2010-04-09 Thread Jim Ault

On Apr 9, 2010, at 8:13 AM, Bob Sneidar wrote:

Just had a few rounds with split and combine, and they are not what  
you think they are. Split takes the first value in a delimited line  
and that becomes the key. The rest of the items become the elements.  
The commands are fairly useless for much of anything.


Bob


I use split and combine often for routine processing of large data sets.
I operate several high-speed networks using the power of spit/combine.
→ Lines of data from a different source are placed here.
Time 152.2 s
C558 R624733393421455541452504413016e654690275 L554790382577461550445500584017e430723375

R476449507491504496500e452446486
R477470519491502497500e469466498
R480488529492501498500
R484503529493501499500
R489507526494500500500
Remember, in their simple form, they are associative arrays, not  
indexed arrays.
Using a few techniques, they become a good way to store very complex  
and multi-dimensional data sets.


For cross-tabulation or table translation it is fairly easy to setup  
up a couple temporary arrays to quickly make the tasks happen.  You  
need to remember that associative arrays use strings as keys and  
duplicate keys result in replacement.  For example, translating a  
table could result in the new keys being duplicate strings, thus some  
of the data would get lost (overwritten).  It is easy to avoid this.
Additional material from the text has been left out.